Un nombre de morts encore non établi
Dans les mois qui ont suivi le début du traitement de Jammeh, non seulement les médecins ont réalisé que c'était une fraude, mais beaucoup de patients l'ont réalisé aussi, raconte Dr. Jaye. Ceux qui ont rapidement remarqué que le traitement était un faux sont retournés à la clinique de Jaye au MRC. "Leur santé était dans un état de déclin désespéré", se rappelle Jaye. "Certains sont morts, quels que furent nos efforts, d'autres ont survécu." Dr Jaye précise que la preuve existait que plus on restait longtemps sous le traitement de Jammeh, plus son état se détériorait. "Un nombre important [de patients] a été retenu pendant longtemps. Le groupe maintenu dans le programme de Jammeh, leur état s’était détérioré quand ils sont revenus au MRC." D'autres sont morts sans jamais être revenus au MRC. "Nous savions que certaines personnes étaient mortes parce que nous connaissions les personnes sous son traitement", explique Dr. Jaye. "C'est ce qui est triste car ces personnes étaient en bonne santé. Malheureusement, le Président a raccourci leur vie. Ces personnes n'étaient pas censées mourir." La Commission vérité n'a pas encore établi combien de personnes sont ainsi mortes.

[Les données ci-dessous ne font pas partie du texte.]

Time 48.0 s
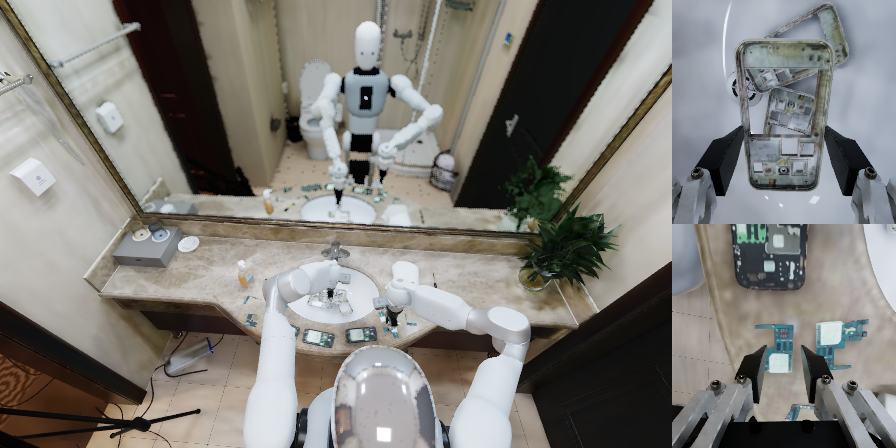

Le MRC savait qu’il ne pouvait pas refuser des patients, mais que s'il ne fermait pas sa clinique VIH, Jammeh s'en prendrait à tout son hôpital. "Nous étions pris entre sauver notre mandat de recherche ou nous heurter à un pouvoir politique. Le fait que ces personnes aient suivi un traitement présidentiel et qu'elles reviennent vers nous pouvait causer un problème politique et compromettre notre mandat de recherche. Nous avons décidé de fermer notre clinique VIH au MRC", explique Dr. Jaye. Avant de fermer la clinique, ils ont cherché à obtenir un financement de Londres pour soutenir l’hôpital Edward Francis afin de pouvoir prendre en charge les patients atteints du VIH/sida. Entre-temps et jusqu'en 2018, Dr. Mbowe a toujours cru que le traitement fonctionnait, comme l'a indiqué sa déclaration devant la Commission Janneh, une enquête financière sur les activités de Jammeh. Il est maintenant attendu devant la TRRC pour répondre aux allégations portées contre lui.